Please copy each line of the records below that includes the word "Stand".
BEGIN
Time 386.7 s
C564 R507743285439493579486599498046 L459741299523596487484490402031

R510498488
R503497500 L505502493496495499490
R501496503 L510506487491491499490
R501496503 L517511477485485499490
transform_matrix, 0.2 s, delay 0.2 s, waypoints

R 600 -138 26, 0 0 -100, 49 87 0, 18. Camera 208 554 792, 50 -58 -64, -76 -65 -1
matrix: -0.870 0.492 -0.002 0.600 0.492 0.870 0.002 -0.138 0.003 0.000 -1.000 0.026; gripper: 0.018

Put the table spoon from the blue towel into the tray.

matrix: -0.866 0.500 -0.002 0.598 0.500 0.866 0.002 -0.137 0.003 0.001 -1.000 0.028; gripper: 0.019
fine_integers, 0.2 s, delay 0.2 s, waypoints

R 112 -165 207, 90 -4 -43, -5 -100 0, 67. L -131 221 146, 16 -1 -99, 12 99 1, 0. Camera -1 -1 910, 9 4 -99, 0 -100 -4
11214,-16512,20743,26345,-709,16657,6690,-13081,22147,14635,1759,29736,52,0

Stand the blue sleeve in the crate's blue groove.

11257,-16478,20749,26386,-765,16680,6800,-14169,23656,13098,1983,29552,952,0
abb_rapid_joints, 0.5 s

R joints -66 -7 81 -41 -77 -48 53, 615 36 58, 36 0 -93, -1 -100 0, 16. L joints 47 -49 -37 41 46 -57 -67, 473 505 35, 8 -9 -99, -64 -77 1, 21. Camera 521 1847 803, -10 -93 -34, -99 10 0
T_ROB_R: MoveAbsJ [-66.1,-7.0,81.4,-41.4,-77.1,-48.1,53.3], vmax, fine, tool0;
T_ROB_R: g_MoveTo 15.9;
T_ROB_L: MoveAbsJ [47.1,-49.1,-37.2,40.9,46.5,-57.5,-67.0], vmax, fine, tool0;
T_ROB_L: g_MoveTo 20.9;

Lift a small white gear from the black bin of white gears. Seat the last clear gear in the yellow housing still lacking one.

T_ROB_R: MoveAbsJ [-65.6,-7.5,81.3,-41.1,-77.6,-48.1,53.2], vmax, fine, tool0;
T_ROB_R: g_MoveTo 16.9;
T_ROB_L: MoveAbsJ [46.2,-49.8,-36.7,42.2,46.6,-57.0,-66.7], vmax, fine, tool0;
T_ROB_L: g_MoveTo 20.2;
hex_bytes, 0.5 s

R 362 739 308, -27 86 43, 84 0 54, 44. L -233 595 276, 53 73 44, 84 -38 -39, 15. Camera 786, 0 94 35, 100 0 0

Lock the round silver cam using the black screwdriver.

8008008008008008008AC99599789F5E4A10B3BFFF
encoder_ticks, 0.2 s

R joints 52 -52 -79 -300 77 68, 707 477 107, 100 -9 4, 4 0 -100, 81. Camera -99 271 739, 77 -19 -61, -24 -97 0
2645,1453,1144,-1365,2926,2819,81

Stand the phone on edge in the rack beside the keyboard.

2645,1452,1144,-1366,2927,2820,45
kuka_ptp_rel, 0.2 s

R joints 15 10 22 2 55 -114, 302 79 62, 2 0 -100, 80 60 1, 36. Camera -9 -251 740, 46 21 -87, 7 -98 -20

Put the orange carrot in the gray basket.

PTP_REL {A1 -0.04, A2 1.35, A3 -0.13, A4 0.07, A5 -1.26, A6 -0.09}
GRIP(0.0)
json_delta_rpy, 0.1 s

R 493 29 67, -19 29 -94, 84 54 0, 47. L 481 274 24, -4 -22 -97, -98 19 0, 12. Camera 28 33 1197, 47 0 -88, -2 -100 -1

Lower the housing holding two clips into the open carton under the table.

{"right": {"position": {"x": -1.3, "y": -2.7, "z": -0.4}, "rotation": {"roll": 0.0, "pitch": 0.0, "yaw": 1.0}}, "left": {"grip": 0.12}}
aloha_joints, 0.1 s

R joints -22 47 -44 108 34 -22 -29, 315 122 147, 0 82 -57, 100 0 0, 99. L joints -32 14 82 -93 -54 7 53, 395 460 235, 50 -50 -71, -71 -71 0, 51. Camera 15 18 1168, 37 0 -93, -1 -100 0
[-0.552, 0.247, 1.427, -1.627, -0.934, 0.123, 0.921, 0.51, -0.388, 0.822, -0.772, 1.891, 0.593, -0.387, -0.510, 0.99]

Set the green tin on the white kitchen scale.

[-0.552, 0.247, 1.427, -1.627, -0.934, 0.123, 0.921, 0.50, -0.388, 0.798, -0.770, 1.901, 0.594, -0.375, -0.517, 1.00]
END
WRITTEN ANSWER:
Stand the blue sleeve in the crate's blue groove.
Stand the phone on edge in the rack beside the keyboard.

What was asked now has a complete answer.